Thanks for responding! I think this is fun! It is also, no doubt, well-known, but I haven't seen it anywhere.

But a sinc() function is never causal, no matter what the delay, and I want a casual output function. There has to be one.

Let's say the filter phase is zero over the entire band, then what's the output for an inpulse input at t = 0 ?

bobbyk said:
Thanks for responding! I think this is fun! It is also, no doubt, well-known, but I haven't seen it anywhere.

But a sinc() function is never causal, no matter what the delay, and I want a casual output function. There has to be one.

i said "closer" to a delayed sinc function. if you delay it enough, the portion of the sinc() function that precedes t=0 has sufficiently low amplitude that the difference between it and zero is small. so, if we can delay the sinc() function sufficiently, we can get as close to a causal sinc() as we want.

Let's say the filter phase is zero over the entire band, then what's the output for an impulse input at t = 0 ?

you can't have it zero phase over the entire band and causal at the same time (unless the impulse response was zero for all t <> 0). for it to be zero phase over the entire band, then the impulse response would have to be symmetrical about t=0 (even symmetry).

bobbyk said:
But what if the filter's Gain is = 1 for f = 0 to F and = e (some small non-zero value) for f = F to infinity? Then the Paley-Wiener criterion for realizability is satisfied, and the output must be causal. What then is the output?

Rbj's already answered the substance of this question, but could you state the version of the Paley-Wiener criterion that you have in mind. IIRC, simply making the magnitude response nonzero is not enough to satisfy the criterion.

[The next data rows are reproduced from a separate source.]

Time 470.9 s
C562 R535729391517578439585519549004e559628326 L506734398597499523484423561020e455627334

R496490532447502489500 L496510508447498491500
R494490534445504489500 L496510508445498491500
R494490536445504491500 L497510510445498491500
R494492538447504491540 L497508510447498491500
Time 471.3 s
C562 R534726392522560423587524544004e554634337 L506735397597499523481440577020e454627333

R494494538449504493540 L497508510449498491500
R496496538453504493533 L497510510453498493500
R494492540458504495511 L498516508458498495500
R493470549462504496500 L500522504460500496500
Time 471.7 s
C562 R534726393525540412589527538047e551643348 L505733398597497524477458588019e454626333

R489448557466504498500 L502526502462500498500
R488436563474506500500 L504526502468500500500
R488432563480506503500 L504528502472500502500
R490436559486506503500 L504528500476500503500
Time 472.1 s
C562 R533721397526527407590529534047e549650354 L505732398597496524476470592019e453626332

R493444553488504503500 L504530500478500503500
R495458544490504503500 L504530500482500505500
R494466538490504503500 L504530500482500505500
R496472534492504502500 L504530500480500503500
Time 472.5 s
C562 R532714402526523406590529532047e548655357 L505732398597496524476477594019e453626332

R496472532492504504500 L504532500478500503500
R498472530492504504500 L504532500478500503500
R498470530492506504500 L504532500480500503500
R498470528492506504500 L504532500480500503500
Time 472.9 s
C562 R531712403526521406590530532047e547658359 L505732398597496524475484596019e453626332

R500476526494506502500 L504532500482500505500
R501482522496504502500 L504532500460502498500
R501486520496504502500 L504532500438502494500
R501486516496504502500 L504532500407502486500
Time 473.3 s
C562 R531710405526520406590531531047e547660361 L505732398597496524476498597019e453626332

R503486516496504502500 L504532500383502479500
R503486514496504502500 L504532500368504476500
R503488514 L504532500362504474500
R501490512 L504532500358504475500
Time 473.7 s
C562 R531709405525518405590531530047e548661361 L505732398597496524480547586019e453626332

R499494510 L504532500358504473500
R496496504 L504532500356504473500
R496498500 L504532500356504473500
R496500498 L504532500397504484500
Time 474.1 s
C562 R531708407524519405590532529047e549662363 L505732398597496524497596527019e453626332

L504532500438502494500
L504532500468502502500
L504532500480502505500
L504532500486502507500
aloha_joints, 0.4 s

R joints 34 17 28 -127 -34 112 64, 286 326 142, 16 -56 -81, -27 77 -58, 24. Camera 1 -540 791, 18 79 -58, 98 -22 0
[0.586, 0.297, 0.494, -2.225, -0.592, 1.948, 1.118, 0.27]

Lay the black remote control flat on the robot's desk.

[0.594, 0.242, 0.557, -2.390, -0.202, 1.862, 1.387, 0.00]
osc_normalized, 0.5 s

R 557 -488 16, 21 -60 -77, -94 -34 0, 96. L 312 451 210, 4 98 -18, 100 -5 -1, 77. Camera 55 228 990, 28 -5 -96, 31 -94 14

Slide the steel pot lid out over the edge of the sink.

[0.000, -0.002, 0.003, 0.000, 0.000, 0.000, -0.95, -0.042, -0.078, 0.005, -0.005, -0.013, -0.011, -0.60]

I'm only aware of one version of the criterion, namely:

The N&S condition for a linear-time-invariant filter to have a causal response is that its Gain versus frequency, G(f), should satisfy:

The integral from -infinity to +infinity of df*|log(G(f)|/(1+f^2) be < infinity.

If you know of another one, please let me know.

Thanks for responding.

bobbyk said:
I'm only aware of one version of the criterion, namely:

The N&S condition for a linear-time-invariant filter to have a causal response is that its Gain versus frequency, G(f), should satisfy:

The integral from -infinity to +infinity of df*|log(G(f)|/(1+f^2) be < infinity.

hey, bobby, you need to use LaTeX here:

$$\int_{-\infty}^{+\infty} \frac{|\log(G(f)|}{1+f^2} \ df \ \ < \infty$$

If you know of another one, please let me know.

for causality in the time domain, it is necessary and sufficient that the real part and imaginary part of $G(f)$ be a Hilbert Transform pair.

$$\frac{1}{\pi} \int_{-\infty}^{+\infty} \ \frac{\mathrm{Re}\{(G(u)\}}{f-u} \ du = \mathrm{Im}\{(G(f)\}$$

Okay, so it does seem that a step function

$$G(f) = (1-\epsilon)1_{F_{pass}}(f) + \epsilon$$

where $F_{pass}$ is a set of passband frequencies, will satisfy the PW condition:

$$\int \frac{|\log G(f)|}{1+f^2}df = 2|\log \epsilon |(\frac{\pi}{2}-\arctan (f_c))<\infty$$

if $G(f)$ is what we might call an "$\epsilon$-ideal low-pass filter" with cutoff $f_c$ (and real impulse response). This is interesting, because it has an infinitely steep transition band. However, the theorem only tells us that there's a causal filter with this magnitude response. It doesn't tell us what the delay is, or even if the delay is finite. What would the group delay of such a filter look like? Seems like the discontinuity is going to make the delay diverge around $f_c$, no?

Is there another theorem that relates how large the value of the integral is to the required delay? Something along the lines of $|G(f)|$ being bounded by $Ae^{-b|f|}+c$, IIRC? I'm lacking good sources on this stuff myself, so any references would be appreciated.

Last edited by a moderator:
Look, I'm not a mathematician, as you no doubt must realize (I don't even know how to do LaTeX!) and know nothing about the Paley-Wiener Criterion (although I did attend a lecture by Wiener once!). I saw it in a book by Chester Page and it intrigued me. I don't know what it says about the delay or whether the delay is infinite, nor do I know how to find out. If the delay IS infinite, then my filter doesn't make much sense! If I did see a derivation of this, I probably wouldn't be able to follow it! I'm just fastinated by the subject and I SURE appreciate you guys responding to me about it! Thanks again!
bobbyk

The best way to learn $\LaTeX$ is to use the
button and examine the code from other peoples' posts.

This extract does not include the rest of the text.